Effects of the mycotoxin nivalenol on bovine articular chondrocyte metabolism in vitro.PLoS One. 2014; 9(10):e109536.Plos
Kashin-Beck Disease (KBD) is an endemic, age-related degenerative osteoarthropathy and its cause is hypothesised to involve Fusarium mycotoxins. This study investigated the Fusarium mycotoxin Nivalenol (NIV) on the metabolism of bovine articular chondrocytes in vitro.
The effect 0.0-0.5 µg/ml NIV on transcript levels of types I and II collagen, aggrecan, matrix metalloproteinases (MMPs), a disintegrin and metalloproteinase with thrombospondin motif (ADAMTS) and the tissue inhibitors of MMPs (TIMPs) was investigated using quantitative PCR. Amounts of sulphated glycosaminoglycans, MMPs and TIMPs were assessed using the Dimethylmethylene Blue assay, gelatin zymography and reverse gelatin zymography respectively. Cytoskeletal organisation was analysed using confocal microscopy and cytoskeletal gene and protein levels were measured by quantitative PCR and Western blot analysis, respectively.
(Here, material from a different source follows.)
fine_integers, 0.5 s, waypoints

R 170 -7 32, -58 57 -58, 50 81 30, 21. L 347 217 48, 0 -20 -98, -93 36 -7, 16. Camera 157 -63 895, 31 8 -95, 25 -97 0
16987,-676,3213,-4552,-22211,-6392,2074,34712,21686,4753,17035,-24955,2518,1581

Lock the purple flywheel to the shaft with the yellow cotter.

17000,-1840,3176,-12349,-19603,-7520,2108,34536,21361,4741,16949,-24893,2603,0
NIV caused a dose-dependent increase in aggrecan transcription with a concomitant retention of sGAG in the cell lysate. Furthermore, NIV significantly increased MMPs-2, -3 & -9, ADAMTS-4 and -5, and TIMP-2 and -3 transcript levels but inhibited type I collagen, MMP 1 and TIMP 1 mRNA levels. NIV promoted extensive cytoskeletal network remodelling, particularly with vimentin where a dose-dependent peri-nuclear aggregation occurred.
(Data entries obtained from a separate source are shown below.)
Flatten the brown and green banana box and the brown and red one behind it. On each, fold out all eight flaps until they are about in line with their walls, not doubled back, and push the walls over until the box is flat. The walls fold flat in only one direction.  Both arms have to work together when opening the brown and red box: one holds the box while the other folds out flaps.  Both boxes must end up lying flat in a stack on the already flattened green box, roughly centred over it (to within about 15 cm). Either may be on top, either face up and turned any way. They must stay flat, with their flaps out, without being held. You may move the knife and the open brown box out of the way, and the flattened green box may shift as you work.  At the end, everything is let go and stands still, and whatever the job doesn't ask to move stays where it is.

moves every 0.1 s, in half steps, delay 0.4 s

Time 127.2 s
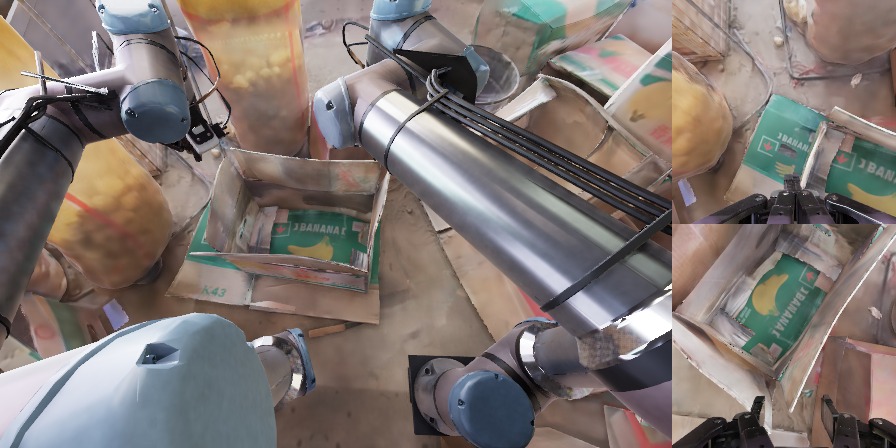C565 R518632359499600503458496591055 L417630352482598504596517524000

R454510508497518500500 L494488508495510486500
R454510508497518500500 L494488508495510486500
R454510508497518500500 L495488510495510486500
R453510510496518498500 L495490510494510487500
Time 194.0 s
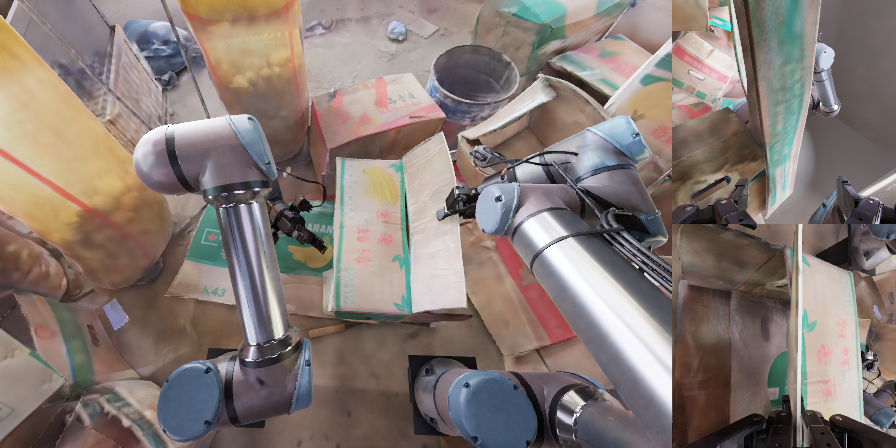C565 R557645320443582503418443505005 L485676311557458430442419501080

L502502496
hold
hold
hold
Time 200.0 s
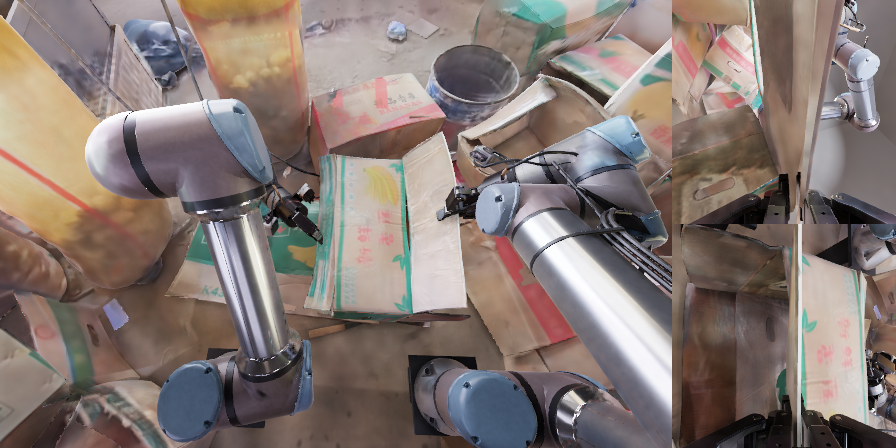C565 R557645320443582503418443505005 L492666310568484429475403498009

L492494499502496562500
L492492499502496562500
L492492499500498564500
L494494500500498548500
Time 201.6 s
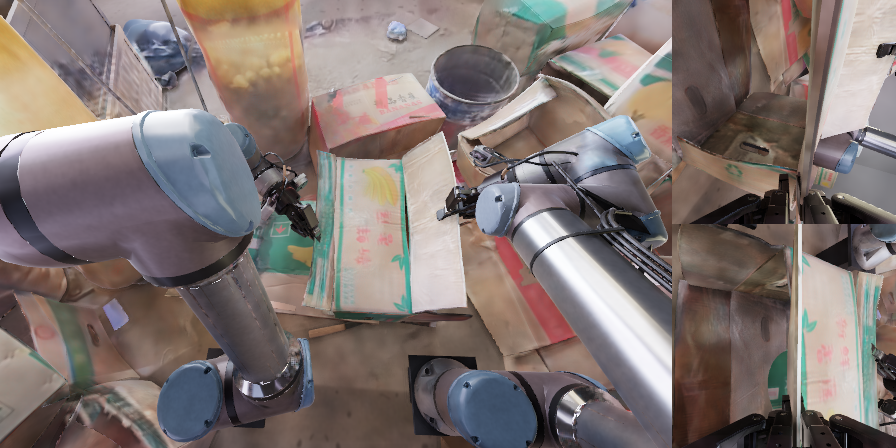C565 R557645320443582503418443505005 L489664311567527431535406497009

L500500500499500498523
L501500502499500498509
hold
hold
NIV exposure to chondrocytes decreased matrix deposition, whilst enhancing selective catabolic enzyme production, suggesting its potential for induction of cellular catabolism. This NIV-induced extracellular matrix remodelling may be due to extensive remodelling/disassembly of the cytoskeletal elements. Collectively, these findings support the hypothesis that trichothecene mycotoxins, and in particular NIV, have the potential to induce matrix catabolism and propagate the pathogenesis of KBD.